Now, let $D$ be the differential operator, and let $X$ be the operator which takes in a function $f$ and returns $xf$. As a special case of the product rule, we have the operator identity $$ DX=XD+1 $$ where $1$ is the identity, $1f=f$. Indeed, applying both sides to some function $f$, you get $D(xf)=x(Df)+f$. More generally, $$ DX^k=X^kD+kX^{k-1} $$ You can now prove by induction that $$ (XD)^n=\sum_k {n \brace k}X^kD^k $$ where the sum ranges over all integral $k$ (but is effectively finite since ${n \brace k}$ is zero for $k$ outside $[0,n]$) as follows:

\begin{align} (XD)^n &=(XD)(XD)^{n-1} \\&=(XD)\sum_k {n-1 \brace k}X^k D^k \\&=\sum_k {n-1\brace k}XDX^kD^k \\&=\sum_k {n-1\brace k}X(X^kD+kX^{k-1})D^k \\&=\sum_k {n-1 \brace k}(X^{k+1}D^{k+1}+kX^kD^k) \\&=\sum_k \Big(k{n-1\brace k}+{n-1\brace k-1}\Big)X^kD^k \\&=\sum_k {n\brace k}X^kD^k \end{align}

Answer 2

Here is a supplementary to user @bonsoon's comment as to why the Stirling numbers of the second kind pop up. This begins with the identity

$$ x^n = \sum_{k=0}^{n} \left\{ {n \atop k} \right\} (x)_k, $$

where

• $\left\{{n \atop k}\right\}$ is the Stirling number of the second kind, which counts the number of ways of partitioning the set $\{1,\cdots,n\}$ into $k$ parts, and

• $(x)_k = x(x-1)\cdots(x-k+1)$ is the falling factorial.

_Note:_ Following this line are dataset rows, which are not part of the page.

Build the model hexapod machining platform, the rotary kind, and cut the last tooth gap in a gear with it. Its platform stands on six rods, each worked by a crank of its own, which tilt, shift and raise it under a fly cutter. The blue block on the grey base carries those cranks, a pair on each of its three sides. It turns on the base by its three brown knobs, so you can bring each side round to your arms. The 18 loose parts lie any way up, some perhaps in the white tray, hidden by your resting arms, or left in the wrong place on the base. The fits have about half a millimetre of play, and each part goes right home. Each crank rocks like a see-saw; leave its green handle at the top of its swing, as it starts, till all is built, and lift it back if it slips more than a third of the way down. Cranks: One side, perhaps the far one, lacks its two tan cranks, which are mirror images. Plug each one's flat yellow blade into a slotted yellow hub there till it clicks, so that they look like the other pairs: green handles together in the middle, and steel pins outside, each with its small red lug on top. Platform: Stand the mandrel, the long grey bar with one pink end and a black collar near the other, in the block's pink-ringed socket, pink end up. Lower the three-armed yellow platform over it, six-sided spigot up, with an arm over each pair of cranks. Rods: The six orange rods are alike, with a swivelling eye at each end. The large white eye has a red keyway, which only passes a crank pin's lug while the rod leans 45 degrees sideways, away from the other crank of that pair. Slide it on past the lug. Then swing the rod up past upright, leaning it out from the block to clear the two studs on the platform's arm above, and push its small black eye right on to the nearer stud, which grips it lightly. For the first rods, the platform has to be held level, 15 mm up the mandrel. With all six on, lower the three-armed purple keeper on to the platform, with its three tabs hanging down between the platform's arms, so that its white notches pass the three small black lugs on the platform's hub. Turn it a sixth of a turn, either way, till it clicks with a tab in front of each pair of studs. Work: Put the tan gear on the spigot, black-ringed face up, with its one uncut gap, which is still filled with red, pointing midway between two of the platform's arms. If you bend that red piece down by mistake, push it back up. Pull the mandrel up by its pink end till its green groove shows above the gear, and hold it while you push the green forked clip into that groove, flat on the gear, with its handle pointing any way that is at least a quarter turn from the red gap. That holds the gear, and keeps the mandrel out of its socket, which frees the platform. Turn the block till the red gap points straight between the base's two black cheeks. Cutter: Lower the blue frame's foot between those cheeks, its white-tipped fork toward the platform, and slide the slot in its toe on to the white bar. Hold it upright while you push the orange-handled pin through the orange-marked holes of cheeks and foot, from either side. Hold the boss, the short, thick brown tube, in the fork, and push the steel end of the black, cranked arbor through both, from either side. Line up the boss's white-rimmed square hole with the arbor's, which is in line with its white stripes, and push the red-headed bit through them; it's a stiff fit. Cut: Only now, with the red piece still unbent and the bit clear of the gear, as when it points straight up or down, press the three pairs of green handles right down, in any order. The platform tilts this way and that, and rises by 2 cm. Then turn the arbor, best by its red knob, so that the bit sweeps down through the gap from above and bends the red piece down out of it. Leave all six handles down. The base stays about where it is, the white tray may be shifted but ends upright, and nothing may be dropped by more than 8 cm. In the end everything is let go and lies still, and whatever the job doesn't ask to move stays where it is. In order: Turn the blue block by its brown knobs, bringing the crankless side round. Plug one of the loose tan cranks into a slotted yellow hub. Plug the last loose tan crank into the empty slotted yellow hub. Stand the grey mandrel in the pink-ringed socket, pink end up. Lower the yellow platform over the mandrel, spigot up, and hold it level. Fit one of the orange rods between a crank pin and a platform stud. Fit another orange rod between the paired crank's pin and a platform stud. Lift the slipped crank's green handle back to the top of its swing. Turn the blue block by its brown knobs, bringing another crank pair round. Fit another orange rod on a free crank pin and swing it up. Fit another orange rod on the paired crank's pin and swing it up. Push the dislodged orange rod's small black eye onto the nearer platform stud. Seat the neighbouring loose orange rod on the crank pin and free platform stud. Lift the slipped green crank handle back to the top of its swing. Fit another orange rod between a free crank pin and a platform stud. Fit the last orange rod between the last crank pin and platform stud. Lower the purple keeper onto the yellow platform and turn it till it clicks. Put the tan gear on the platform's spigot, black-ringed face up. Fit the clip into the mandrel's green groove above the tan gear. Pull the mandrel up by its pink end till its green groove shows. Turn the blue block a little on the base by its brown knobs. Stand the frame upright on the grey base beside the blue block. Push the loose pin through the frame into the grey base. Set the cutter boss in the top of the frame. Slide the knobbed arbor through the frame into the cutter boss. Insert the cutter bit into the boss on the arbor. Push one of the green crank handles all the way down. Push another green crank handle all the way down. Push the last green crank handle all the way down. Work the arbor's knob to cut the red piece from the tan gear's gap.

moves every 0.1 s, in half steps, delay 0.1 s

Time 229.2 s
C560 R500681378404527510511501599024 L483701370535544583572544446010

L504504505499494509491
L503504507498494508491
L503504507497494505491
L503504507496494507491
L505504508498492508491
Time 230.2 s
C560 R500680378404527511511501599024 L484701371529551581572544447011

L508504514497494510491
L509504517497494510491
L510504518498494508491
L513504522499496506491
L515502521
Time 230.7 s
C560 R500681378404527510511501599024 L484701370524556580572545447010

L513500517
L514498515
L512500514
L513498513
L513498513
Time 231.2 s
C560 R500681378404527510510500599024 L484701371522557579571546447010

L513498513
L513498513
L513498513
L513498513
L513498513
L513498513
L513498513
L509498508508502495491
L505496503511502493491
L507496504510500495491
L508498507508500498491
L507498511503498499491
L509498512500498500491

(See the Wikipedia article, for instance.) Now if we introduce two operators $D = \frac{d}{dx}$ and $L = x\frac{d}{dx}$, then they satisfy $ L^n(x^a) = a^n x^a $ and $ D^n(x^a) = (a)_n x^{a-n} $, and so,

$$ L^n(x^a) = a^n x^a = \sum_{k=0}^{n} \left\{ {n \atop k} \right\} (a)_k x^a = \sum_{k=0}^{n} \left\{ {n \atop k} \right\} x^k D^k (x^a). $$

Since both $L$ and $D$ are linear, the same identity holds for any polynomial $f(x)$ in place of $x^a$, yielding

$$ L^n f = \sum_{k=0}^{n} \left\{ {n \atop k} \right\} x^k D^k f. $$

Of course, this extends to any $C^n$-function $f$ by polynomial approximation.